A field emission backlight unit comprises a substrate, first electrodes and second electrodes, a fluorescent lighting panel and an anode plate. The first electrodes are disposed on the substrate. The second electrodes are interlaced with the first electrodes and disposed on the substrate. The second electrodes receive a clock signal sequentially according to a first period. The fluorescent lighting panel is disposed at the opposite side of the substrate. The anode plate is disposed at the opposite side of the substrate. When there is a specific voltage between the first electrodes and the second electrodes to generate electrons, the anode plate pulls electrons to hit the fluorescent lighting panel to emit light.

Description

BACKGROUND OF THE INVENTION

1. Field of the Invention

The invention relates to a field emission backlight unit, and more particularly to a field emission backlight unit with a scanning driving method.

2. Description of the Related Art

FIG. 1 is a schematic diagram of conventional field emission backlight device 100. Field emission backlight device 100 comprises anode plate 140, gate G, cathode electrode Ca, carbon nanotubes CNT, fluorescent lighting plate 110 and substrate 150. There are two driving methods for conventional field emission backlight devices 100, a direct current (DC) driving method and an alternating current (AC) driving method. Anode plate 140 typically varies between 5000V and 10000V, and a DC voltage or an AC voltage is applied between gate G and cathode electrode Ca to generate electrons e′ by point discharge of carbon nanotubes CNT. Electrons e′ are pulled by anode plate 140 and gate G and hit fluorescent lighting plate 110 causing fluorescent lighting plate 110 to emit light.

FIG. 2 shows a cross section of conventional field emission backlight device 100 with cathode electrode Ca and gate G. As shown in FIG. 2, gate G and cathode electrode Ca are interlaced and disposed on substrate 150. In one example, cathode electrode Ca is connected to ground, and a DC voltage or an AC voltage is applied to gate G. Thus, there is a voltage drop between gate G and cathode electrode Ca to generate electrons e′. Electrons e′ are pulled by anode plate 140 and gate G and hit fluorescent lighting plate 110 causing fluorescent lighting plate 110 to emit light.

BRIEF SUMMARY OF THE INVENTION

A detailed description is given in the following embodiments with reference to the accompanying drawings.

A field emission backlight unit comprises a substrate, first electrodes of a first voltage level disposed on the substrate, second electrodes interlaced with the first electrodes on the substrate, a pulse signal inputted to the second electrodes sequentially according to a first period, a fluorescent lighting panel disposed at an opposite side of the substrate and an anode plate disposed at the opposite side of the substrate. If there is a specific voltage between the first electrodes and the second electrodes for generating a plurality of electrons, the electrons hitting the fluorescent lighting panel cause the anode to emit light.

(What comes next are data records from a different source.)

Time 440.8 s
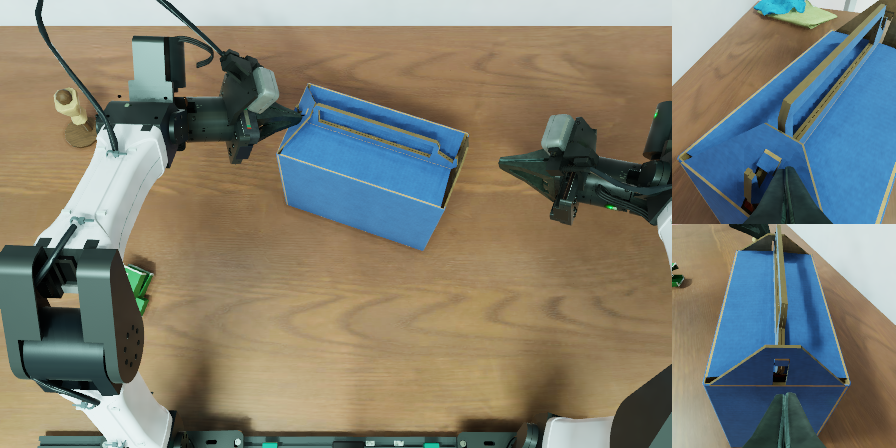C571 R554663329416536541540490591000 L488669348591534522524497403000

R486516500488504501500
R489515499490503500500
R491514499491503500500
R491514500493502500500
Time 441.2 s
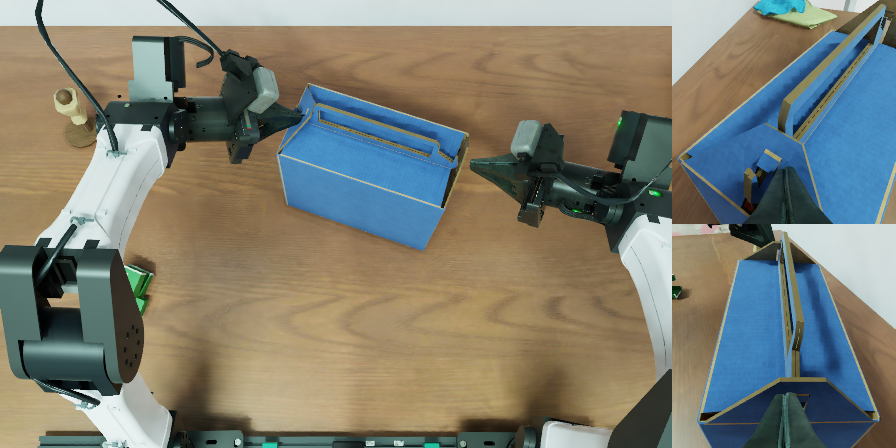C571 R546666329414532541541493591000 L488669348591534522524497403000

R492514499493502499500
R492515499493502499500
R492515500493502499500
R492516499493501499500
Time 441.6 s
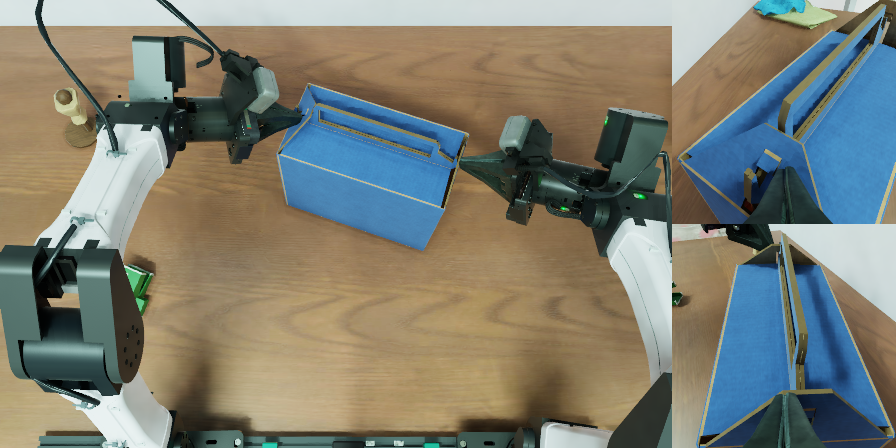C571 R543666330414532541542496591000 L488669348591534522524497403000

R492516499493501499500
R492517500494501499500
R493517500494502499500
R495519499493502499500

A scanning driving method for driving a field emission backlight unit is provided. The field emission backlight unit comprises a fluorescent lighting panel, an anode plate, a substrate, first electrodes and second electrodes. The first electrodes and the second electrodes are interlaced and disposed on the substrate. The fluorescent lighting panel and the anode plate are disposed at an opposite side of the substrate. The scanning driving method comprises applying a first voltage level on the first electrodes, and applying a pulse signal on the second electrodes sequentially according to a first period. If there is a specific voltage between the first electrodes and the second electrodes for generating a plurality of electrons, electrons hitting the anode cause the fluorescent lighting panel to emit light.

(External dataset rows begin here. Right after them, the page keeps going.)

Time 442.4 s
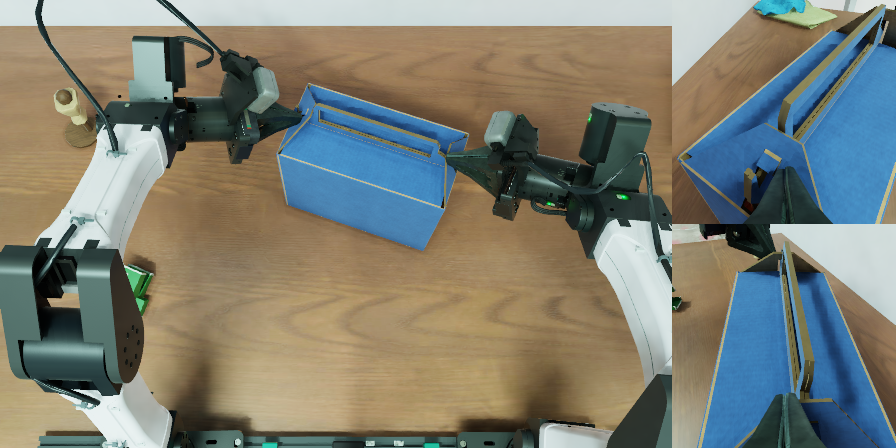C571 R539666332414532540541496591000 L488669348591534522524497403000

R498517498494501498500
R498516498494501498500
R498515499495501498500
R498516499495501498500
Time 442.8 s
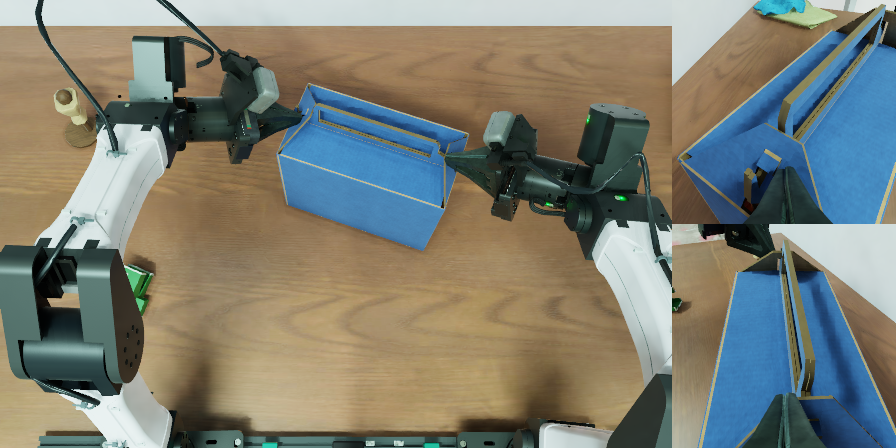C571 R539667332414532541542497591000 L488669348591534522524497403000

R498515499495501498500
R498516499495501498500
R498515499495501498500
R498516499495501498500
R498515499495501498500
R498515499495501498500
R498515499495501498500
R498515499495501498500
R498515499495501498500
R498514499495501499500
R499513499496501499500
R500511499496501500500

A field emission backlight unit comprises a substrate, first electrodes, a fluorescent lighting panel and an anode. The first electrodes is disposed on the substrate and have a first voltage level The second electrode groups each comprises at least two second electrodes interlaced with the first electrodes on the substrate. A pulse signal is input to the second electrodes sequentially according to a first period. The fluorescent lighting panel is disposed at an opposite side of the substrate. The anode plate is disposed at the opposite side of the substrate. If there is a specific voltage between the first electrodes and the second electrodes for generating a plurality of electrons, electrons hitting the anode cause the fluorescent lighting panel to emit light.

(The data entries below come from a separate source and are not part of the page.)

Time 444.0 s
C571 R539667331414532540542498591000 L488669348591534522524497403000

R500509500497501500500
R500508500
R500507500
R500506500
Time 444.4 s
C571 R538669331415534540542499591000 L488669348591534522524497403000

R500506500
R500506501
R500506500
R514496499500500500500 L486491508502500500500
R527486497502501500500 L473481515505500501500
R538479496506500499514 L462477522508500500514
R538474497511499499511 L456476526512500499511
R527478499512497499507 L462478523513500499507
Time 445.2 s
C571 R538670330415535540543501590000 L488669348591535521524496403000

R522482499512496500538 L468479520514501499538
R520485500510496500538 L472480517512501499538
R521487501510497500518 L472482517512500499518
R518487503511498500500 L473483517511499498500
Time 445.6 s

BRIEF DESCRIPTION OF THE DRAWINGS

The invention can be more fully understood by reading the subsequent detailed description and examples with references made to the accompanying drawings, wherein:

FIG. 1 is a schematic diagram of a conventional field emission backlight device;

FIG. 2 shows a cross section of a conventional field emission backlight device;

FIG. 3A is a schematic diagram of a field emission backlight device according to an embodiment of the invention;

FIG. 3B is a schematic diagram of a field emission backlight device according to another embodiment of the invention;

FIG. 4A shows a cross section of a field emission backlight device according to an embodiment of the invention;

FIG. 4B shows a cross section of a field emission backlight device according to another embodiment of the invention;

FIG. 5A is a timing diagram of a field emission backlight device according to another embodiment of the invention;

FIG. 5B is a timing diagram of field emission backlight device according to another embodiment of the invention; and

FIG. 6 is a schematic diagram of a field emission backlight device according to another embodiment of the invention.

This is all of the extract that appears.